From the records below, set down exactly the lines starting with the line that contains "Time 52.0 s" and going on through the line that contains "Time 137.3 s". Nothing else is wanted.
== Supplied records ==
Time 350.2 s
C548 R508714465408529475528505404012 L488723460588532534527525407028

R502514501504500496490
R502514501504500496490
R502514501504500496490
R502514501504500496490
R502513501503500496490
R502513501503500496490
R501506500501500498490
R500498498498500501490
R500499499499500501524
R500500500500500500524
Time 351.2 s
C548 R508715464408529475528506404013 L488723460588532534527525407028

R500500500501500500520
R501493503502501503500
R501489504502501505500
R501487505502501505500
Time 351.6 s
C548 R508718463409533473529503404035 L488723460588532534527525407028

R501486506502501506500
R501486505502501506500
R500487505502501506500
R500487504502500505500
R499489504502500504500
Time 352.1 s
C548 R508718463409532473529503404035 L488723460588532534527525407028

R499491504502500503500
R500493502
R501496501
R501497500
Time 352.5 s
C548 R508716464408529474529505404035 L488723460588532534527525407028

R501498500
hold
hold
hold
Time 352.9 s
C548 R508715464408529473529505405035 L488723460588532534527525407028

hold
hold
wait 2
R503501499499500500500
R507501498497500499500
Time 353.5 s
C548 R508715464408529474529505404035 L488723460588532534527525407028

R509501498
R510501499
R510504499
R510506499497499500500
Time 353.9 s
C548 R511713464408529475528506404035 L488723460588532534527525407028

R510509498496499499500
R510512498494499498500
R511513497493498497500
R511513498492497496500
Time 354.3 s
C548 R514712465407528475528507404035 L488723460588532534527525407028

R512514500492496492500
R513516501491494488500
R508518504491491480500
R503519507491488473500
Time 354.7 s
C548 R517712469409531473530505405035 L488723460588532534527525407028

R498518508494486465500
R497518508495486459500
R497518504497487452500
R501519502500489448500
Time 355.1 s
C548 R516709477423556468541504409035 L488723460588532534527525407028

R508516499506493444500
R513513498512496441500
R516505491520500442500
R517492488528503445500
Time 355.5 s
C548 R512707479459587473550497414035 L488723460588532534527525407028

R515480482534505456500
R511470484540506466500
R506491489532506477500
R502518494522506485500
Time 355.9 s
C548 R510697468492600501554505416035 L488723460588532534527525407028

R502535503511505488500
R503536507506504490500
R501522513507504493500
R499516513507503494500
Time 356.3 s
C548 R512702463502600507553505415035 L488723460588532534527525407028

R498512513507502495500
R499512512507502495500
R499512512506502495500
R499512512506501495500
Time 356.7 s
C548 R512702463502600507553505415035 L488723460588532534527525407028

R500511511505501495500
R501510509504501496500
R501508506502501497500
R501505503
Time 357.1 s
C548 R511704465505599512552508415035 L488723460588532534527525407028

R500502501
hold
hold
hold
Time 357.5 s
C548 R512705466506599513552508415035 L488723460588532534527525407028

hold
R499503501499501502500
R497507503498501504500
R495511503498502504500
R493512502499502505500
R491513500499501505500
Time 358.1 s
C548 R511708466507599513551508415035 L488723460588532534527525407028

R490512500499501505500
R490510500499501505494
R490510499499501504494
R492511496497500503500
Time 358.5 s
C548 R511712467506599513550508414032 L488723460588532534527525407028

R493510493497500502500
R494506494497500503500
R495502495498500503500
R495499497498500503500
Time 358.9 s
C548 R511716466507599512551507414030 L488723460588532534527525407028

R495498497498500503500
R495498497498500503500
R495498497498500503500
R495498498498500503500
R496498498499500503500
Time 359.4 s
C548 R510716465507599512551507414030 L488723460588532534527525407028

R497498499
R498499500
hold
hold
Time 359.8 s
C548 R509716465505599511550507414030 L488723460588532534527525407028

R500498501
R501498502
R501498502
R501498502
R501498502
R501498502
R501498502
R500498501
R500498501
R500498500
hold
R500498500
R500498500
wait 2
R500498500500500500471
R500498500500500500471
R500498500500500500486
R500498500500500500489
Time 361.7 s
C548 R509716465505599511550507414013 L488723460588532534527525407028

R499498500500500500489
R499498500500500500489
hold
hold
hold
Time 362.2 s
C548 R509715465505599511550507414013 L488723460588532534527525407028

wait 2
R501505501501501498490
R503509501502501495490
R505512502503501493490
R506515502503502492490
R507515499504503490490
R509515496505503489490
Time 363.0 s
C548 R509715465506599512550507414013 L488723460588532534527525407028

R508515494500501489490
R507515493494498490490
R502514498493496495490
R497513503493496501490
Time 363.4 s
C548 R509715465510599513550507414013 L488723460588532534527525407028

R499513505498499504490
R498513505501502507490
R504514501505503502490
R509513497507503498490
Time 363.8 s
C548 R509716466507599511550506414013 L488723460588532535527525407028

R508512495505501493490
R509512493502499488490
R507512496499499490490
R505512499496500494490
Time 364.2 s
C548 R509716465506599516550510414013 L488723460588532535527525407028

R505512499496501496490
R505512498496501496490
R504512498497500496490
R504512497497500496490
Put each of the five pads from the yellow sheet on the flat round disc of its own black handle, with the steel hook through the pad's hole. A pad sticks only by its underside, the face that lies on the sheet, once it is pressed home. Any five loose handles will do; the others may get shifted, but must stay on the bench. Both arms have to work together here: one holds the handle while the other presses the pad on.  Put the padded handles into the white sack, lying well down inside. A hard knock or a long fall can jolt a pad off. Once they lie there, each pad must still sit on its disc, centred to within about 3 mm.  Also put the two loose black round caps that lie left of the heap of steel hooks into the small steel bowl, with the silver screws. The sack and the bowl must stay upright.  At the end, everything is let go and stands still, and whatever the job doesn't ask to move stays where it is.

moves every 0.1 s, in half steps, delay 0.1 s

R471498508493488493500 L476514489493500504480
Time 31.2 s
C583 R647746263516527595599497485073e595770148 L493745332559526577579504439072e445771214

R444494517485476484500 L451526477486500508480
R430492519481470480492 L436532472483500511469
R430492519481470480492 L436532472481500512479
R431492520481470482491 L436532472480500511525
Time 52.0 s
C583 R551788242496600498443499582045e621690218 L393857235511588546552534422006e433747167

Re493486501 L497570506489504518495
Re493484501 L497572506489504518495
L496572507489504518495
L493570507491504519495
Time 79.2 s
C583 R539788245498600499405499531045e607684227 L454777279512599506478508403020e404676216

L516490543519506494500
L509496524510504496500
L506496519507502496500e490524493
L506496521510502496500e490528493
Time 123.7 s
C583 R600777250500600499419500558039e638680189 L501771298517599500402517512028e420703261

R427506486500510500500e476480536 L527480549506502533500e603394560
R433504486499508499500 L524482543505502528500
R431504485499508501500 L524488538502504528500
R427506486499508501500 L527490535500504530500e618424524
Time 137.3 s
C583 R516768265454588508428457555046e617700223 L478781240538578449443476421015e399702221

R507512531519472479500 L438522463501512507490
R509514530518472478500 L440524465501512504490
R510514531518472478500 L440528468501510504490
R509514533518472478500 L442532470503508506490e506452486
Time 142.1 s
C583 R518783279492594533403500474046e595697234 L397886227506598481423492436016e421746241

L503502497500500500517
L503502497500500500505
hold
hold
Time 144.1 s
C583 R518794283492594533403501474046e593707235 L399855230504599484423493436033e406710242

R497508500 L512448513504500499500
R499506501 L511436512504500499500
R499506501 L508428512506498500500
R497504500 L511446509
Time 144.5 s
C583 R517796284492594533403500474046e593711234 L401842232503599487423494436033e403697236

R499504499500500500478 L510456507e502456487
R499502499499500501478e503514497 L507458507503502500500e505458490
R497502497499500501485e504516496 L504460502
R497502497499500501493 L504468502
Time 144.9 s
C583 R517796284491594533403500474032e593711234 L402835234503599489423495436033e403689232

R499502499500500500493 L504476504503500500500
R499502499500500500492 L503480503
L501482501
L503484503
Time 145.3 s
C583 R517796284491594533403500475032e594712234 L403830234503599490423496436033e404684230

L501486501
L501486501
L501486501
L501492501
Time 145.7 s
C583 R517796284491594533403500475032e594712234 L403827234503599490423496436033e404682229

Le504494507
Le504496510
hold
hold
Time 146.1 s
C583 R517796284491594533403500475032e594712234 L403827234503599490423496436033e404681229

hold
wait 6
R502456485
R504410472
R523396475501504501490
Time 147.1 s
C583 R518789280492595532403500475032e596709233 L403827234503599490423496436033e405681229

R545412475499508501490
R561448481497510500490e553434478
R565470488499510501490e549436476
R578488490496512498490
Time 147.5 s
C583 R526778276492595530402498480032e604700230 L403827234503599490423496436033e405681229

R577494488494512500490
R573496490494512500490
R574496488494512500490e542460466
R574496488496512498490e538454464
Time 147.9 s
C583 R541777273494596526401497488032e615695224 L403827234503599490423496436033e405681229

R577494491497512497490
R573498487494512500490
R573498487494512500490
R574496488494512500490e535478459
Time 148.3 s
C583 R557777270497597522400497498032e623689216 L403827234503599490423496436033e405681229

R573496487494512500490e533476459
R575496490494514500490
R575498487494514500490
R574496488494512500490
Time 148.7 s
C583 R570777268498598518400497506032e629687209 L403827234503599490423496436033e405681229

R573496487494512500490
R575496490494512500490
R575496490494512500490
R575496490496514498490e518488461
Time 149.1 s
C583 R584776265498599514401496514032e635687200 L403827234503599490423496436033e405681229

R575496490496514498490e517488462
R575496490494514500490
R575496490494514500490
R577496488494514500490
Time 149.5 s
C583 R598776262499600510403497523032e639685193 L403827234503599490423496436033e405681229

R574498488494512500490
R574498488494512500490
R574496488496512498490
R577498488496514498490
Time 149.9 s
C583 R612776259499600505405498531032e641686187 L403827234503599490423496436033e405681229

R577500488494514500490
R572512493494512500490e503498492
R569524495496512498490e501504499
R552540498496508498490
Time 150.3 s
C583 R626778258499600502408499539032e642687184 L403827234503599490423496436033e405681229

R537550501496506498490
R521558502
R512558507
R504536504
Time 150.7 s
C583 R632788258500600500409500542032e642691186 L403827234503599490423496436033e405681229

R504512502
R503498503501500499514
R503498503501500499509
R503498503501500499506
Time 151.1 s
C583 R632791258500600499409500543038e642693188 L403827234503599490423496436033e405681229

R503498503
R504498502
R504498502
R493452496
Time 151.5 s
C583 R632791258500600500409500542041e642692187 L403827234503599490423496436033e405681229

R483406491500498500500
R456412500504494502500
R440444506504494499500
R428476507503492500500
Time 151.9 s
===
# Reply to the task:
Time 52.0 s
C583 R551788242496600498443499582045e621690218 L393857235511588546552534422006e433747167

Re493486501 L497570506489504518495
Re493484501 L497572506489504518495
L496572507489504518495
L493570507491504519495
Time 79.2 s
C583 R539788245498600499405499531045e607684227 L454777279512599506478508403020e404676216

L516490543519506494500
L509496524510504496500
L506496519507502496500e490524493
L506496521510502496500e490528493
Time 123.7 s
C583 R600777250500600499419500558039e638680189 L501771298517599500402517512028e420703261

R427506486500510500500e476480536 L527480549506502533500e603394560
R433504486499508499500 L524482543505502528500
R431504485499508501500 L524488538502504528500
R427506486499508501500 L527490535500504530500e618424524
Time 137.3 s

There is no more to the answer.